Now you might look back at these choices and say, “Well, so what? Nothing bad happened. Our heroes survived, and casualties were ultimately kept to a minimum.” The problem is that in all of these cases, Judy was not justified in thinking that things would turn out for the best. She overestimated her own abilities and underestimated the danger of the situation. The results – actions that endanger the lives of others – are not characteristic of someone who is morally good. A morally virtuous person would be a little more mindful of how their actions could affect others, and moreover, this seems like an especially important skill for a police officer.
Finally, I would be remiss not to mention the ways that Judy bypasses police protocol or uses otherwise nefarious means to accomplish her goals. (There was already a discussion about this matter on Reddit long ago.) Judy blackmails Nick using information about his tax returns to gain his cooperation, she investigates the Tundra Town limo service without warrant (and a dubious appeal to probable cause), she threatens the life of Weaselton to get him to provide her information, and the list goes on. In some sense, her tactics are successful, but are these really the methods that a morally good person uses to get results? Shouldn’t some other strategies have been attempted before resorting to such drastic measures, at least in some of these cases? I’m not going to belabor this point, but give it a little thought on your own.
At the end of Zootopia, we can reasonably conclude that Judy has made good progress in identifying and correcting her latent biases against predators, but that does not in itself make her morally good because she has plenty of moral flaws in other areas. We don’t have any evidence that she’s improved her decision-making or that she is less prone to foolhardiness. We also don’t have any evidence that she’s abandoned or condemned the morally questionable techniques she used to help her solve the Night Howler case, and we have no idea what’s become of her association with Mr. Big. (If she just lets his mafia continue with business as usual, then that’s gotta be a further strike against her moral character.)

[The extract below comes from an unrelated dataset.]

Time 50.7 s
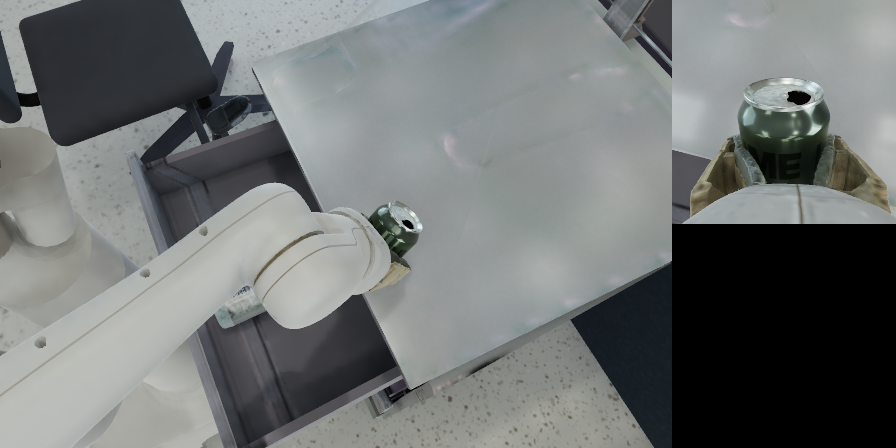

Judy’s vices are offset to some degree by her more admirable qualities, such as her tenacity and compassion, but these flaws nonetheless reveal some areas in which her character and conduct could be improved. Thus, much like her vulpine companion, Judy is far from being evil but still morally flawed in some important ways. If we want to label Judy as morally good, then we’ll have to wait for a sequel and hope that the creators illustrate some further moral improvement on her part.